User impersonation (doAs)

You can use user impersonation to access data in an HDFS cluster from Vertica.

You can use user impersonation to access data in an HDFS cluster from Vertica. This approach is called "doAs" (for "do as") because Vertica uses a single proxy user on behalf of another (Hadoop) user. The impersonated Hadoop user does not need to also be a Vertica user.

In the following illustration, Alice is a Hadoop user but not a Vertica user. She connects to Vertica as the proxy user, vertica-etl. In her session, Vertica obtains a delegation token (DT) on behalf of the doAs user (Alice), and uses that delegation token to access HDFS.

You can use doAs with or without Kerberos, so long as HDFS and Vertica match. If HDFS uses Kerberos then Vertica must too.

User configuration

The Hadoop administrator must create a proxy user and allow it to access HDFS on behalf of other users. Set values in core-site.xml as in the following example:

<name>hadoop.proxyuser.vertica-etl.users</name>
<value>*</value>
<name>hadoop.proxyuser.vertica-etl.hosts</name>
<value>*</value>

In Vertica, create a corresponding user.

Session configuration

To make requests on behalf of a Hadoop user, first set the HadoopImpersonationConfig session parameter to specify the user and HDFS cluster. Vertica will access HDFS as that user until the session ends or you change the parameter.

The value of this session parameter is a collection of JSON objects. Each object specifies an HDFS cluster and a Hadoop user. For the cluster, you can specify either a name service or an individual name node.

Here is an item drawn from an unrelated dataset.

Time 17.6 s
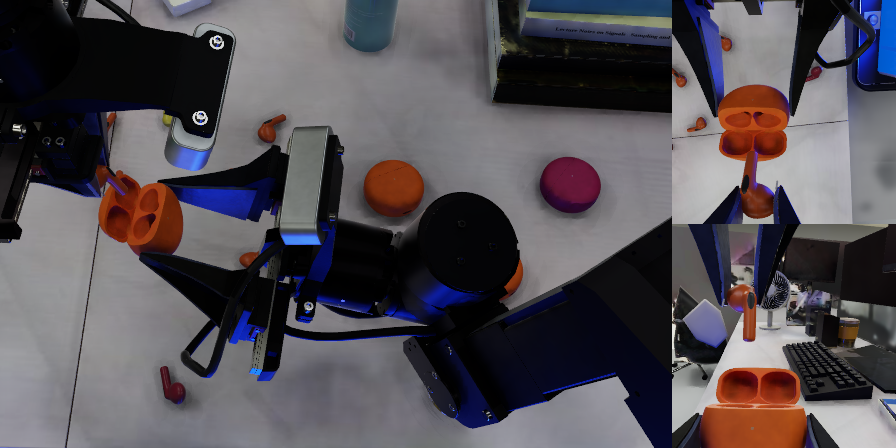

If you are using HA name node, then you must either use a name service or specify all name nodes. HadoopImpersonationConfig format describes the full JSON syntax.

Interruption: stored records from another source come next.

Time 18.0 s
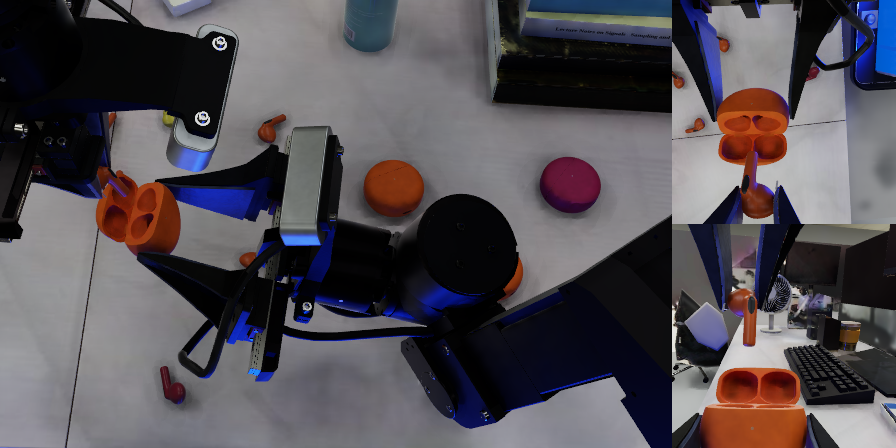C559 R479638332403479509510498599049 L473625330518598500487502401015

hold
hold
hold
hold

The following example shows access on behalf of two different users. The users "stephanie" and "bob" are Hadoop users, not Vertica users. "vertica-etl" is a Vertica user.


$ vsql -U vertica-etl

=> ALTER SESSION SET
   HadoopImpersonationConfig = '[{"nameservice":"hadoopNS", "doAs":"stephanie"}]';
=> COPY nation FROM 'webhdfs:///user/stephanie/nation.dat';

=> ALTER SESSION SET
   HadoopImpersonationConfig = '[{"nameservice":"hadoopNS", "doAs":"bob"}, {"authority":"hadoop2:50070", "doAs":"rob"}]';
=> COPY nation FROM 'webhdfs:///user/bob/nation.dat';

Vertica uses Hadoop delegation tokens, obtained from the name node, to impersonate Hadoop users. In a long-running session, a token could expire. Vertica attempts to renew tokens automatically; see Token expiration.

Testing the configuration

You can use the HADOOP_IMPERSONATION_CONFIG_CHECK function to test your HDFS delegation tokens and HCATALOGCONNECTOR_CONFIG_CHECK to test your HCatalog Connector delegation token.